2. immunomodulating complex claimed in claim 1, wherein said one or more epi-position is the autoimmune epi-position relevant to autoimmune disease.

3. immunomodulating complex claimed in claim 2, wherein said autoimmune disease is selected from insulin dependent diabetes mellitus (IDDM), multiple sclerosis, rheumatoid arthritis, autoimmune uveitis, primary biliary cirrhosis, myasthenia gravis, sjogren syndrome, pemphigus vulgaris, scleroderma, pernicious anemia, systemic lupus erythematosus (sle) and Grave ' s disease.

4. immunomodulating complex claimed in claim 1, wherein said one or more epi-position is to excite epi-position with the allergy of irritated excitability disease association.

5. immunomodulating complex claimed in claim 4, wherein said anaphylactic disease is selected from allergic asthma, allergic rhinitis, atopic dermatitis and food anaphylaxis.

6. the described immunomodulating complex of one of claim 1-5, wherein said ADP-ribosylation subunit is selected from the Al subunit of cholera toxin (CT), the Al subunit of E.coli LT (LT), and the S1 subunit of pertussis toxin, PT (PTX).

7. the described immunomodulating complex of one of claim 1-5, the sudden change subunit of wherein said bacterial enterotoxin is CTA1-R7K SEQ ID NO:1.

8. the described immunomodulating complex of one of claim 1-5, the ADP-ribosylation subunit of wherein said bacterial enterotoxin is suddenlyd change, the ADP-ribosylation activity that makes described ADP-ribosylation subunit is lower than 10% of the ADP-ribosylation activity of corresponding wild type ADP-ribosylation subunit, preferably lower than 5% of the ADP-ribosylation activity of corresponding wild type ADP-ribosylation subunit, or more preferably less than 1% of the ADP-ribosylation activity of corresponding wild type ADP-ribosylation subunit.
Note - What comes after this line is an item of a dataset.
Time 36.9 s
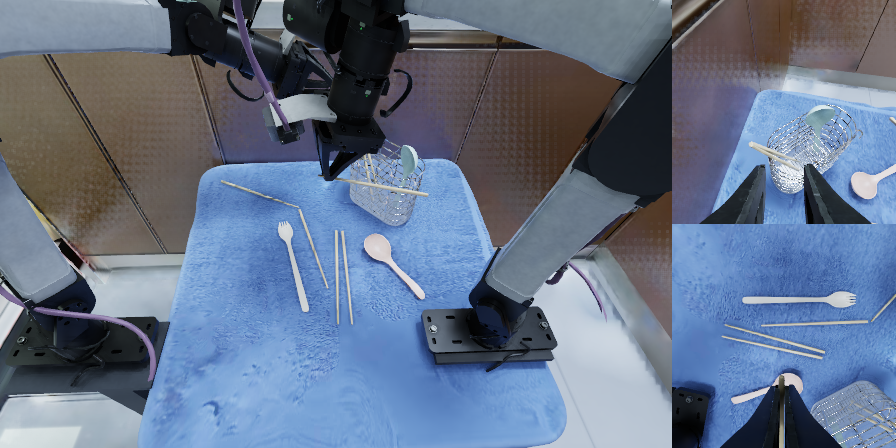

9. the described immunomodulating complex of one of claim 1-8, wherein said fusion rotein comprises and is being selected from the peptide that the receptor-specific on following cell is combined with expressing: lymphocyte, such as bone-marrow-derived lymphocyte, T cell, mononuclear cell, macrophage, dendritic cell, cell of Langerhan; Epidermis cell and endotheliocyte.
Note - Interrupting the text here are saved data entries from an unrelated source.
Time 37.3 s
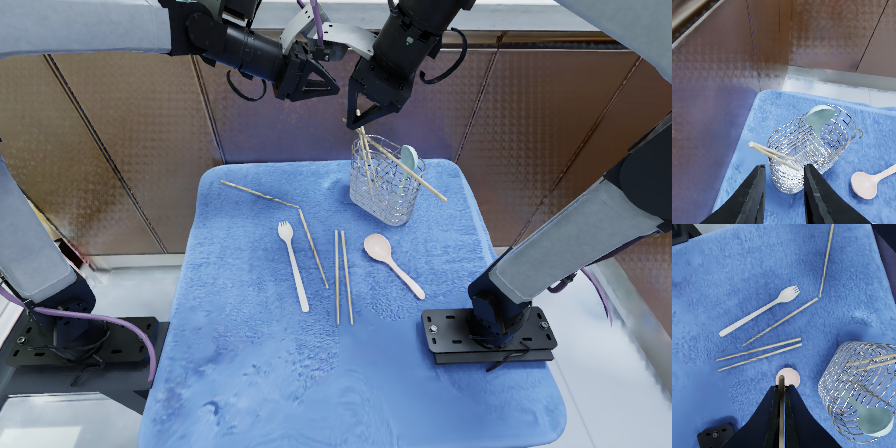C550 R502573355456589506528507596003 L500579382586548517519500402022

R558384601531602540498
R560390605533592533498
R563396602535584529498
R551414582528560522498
10. immunomodulating complex claimed in claim 9, wherein said peptide is by the fragment of protein A or its single copy or multicopy, such as one or more its D subunit forms.

11. immunomodulating complex CTA1-R7K-COL-DD SEQ ID NO:3.
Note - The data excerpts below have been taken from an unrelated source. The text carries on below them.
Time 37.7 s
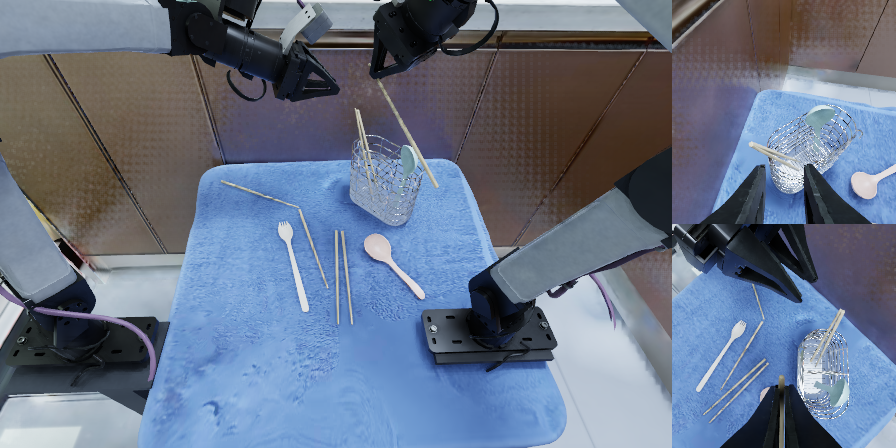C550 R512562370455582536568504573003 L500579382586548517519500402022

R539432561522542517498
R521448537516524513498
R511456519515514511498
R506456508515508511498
12. nucleic acid that separate, the described immunomodulating complex of one of its coding claim 1-11.

13. expression systems, it comprises the nucleic acid described in claim 12.

14. cells through transfection, it comprises the expression system described in claim 13.

15. pharmaceutical compositions, it comprises the described immunomodulating complex of one of claim 1-11.

Pharmaceutical composition described in 16. claim 15, it is for preventing, prevent and/or treat autoimmune or anaphylactic disease.

Pharmaceutical composition described in 17. claim 16, wherein said autoimmune disease is selected from insulin dependent diabetes mellitus (IDDM), multiple sclerosis, rheumatoid arthritis, autoimmune uveitis, primary biliary cirrhosis, myasthenia gravis, sjogren syndrome, pemphigus vulgaris, scleroderma, pernicious anemia, systemic lupus erythematosus (sle) and Grave ' s disease.

Pharmaceutical composition described in 18. claim 16, wherein said anaphylactic disease is selected from allergic asthma, allergic rhinitis, atopic dermatitis and food anaphylaxis.

Immunomodulating complex described in one of 19. claim 1-11 is in the purposes of preparing in the medicine that prevents, prevents and/or treat autoimmune or anaphylactic disease.

Purposes described in 20. claim 19, wherein said autoimmune disease is selected from insulin dependent diabetes mellitus (IDDM), multiple sclerosis, rheumatoid arthritis, autoimmune uveitis, primary biliary cirrhosis, myasthenia gravis, sjogren syndrome, pemphigus vulgaris, scleroderma, pernicious anemia, systemic lupus erythematosus (sle) and Grave ' s disease.

Purposes described in 21. claim 19, wherein said anaphylactic disease is selected from allergic asthma, allergic rhinitis, atopic dermatitis and food anaphylaxis.